Overview
These are guidelines for the use of publicly available generative AI. Any proposed use of publicly available generative AI must be approved by your agency CIO. Please reach out to your privacy officer/privacy point of contact or security liaison/CISO about proposed uses to assess risk and provide guidance for use.
What is Publicly Available Generative AI?
Publicly available generative AI is a form of generative AI that is made publicly available to users. It is not procured through the state and is not required to comply with state privacy and security requirements.
This does not include state-licensed instances that have gone through the procurement and risk assessment process and maintain privacy, security, and data protection standards that align with state law and policy.
Publicly available generative AI is the focus of this guidance due to its unique risks to third-party or internal agency information, which when entered into publicly available AI such as ChatGPT “will become part of the chatbot’s data model and can be shared with others who ask relevant questions, resulting in data leakage."*
*Arvind Raman, ChatGPT at Work: What’s the Cyber Risk for Employers?
Guidance
Ethical and responsible use of publicly available generative AI1 requires alignment with the state’s policies, mission and goals.

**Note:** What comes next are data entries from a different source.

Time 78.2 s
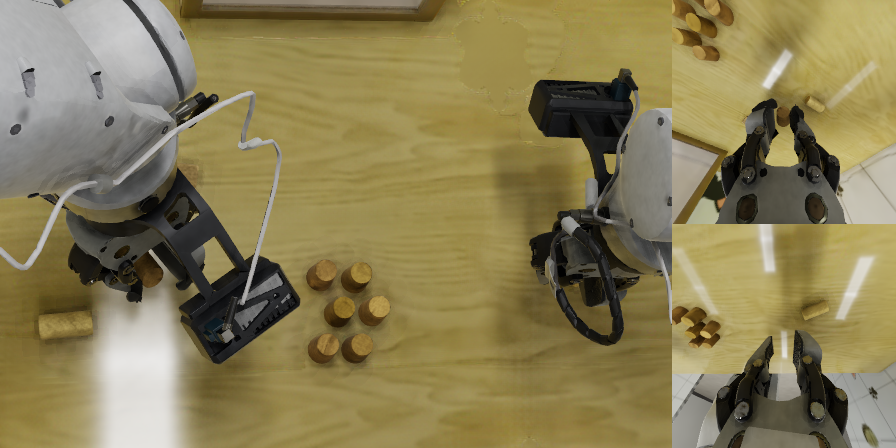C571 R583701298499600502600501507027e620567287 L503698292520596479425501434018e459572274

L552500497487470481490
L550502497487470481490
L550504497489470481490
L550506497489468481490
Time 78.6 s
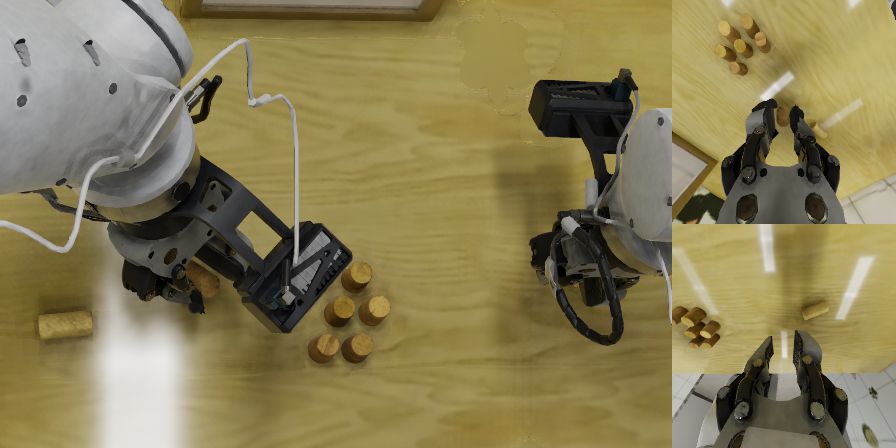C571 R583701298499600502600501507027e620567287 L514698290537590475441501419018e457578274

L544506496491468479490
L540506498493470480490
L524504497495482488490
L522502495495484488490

The following guidelines are human-centered with a focus on uses of AI that benefit North Carolinians and the public good. This requires assessment of publicly available generative AI tools and use cases to ensure that any tool used by the state is trustworthy AI.
- Never enter personally identifiable or confidential information into publicly available generative AI tools.
- Seek supervisory and security review and written approval before entering any code into or using code generated by a publicly available generative AI tool.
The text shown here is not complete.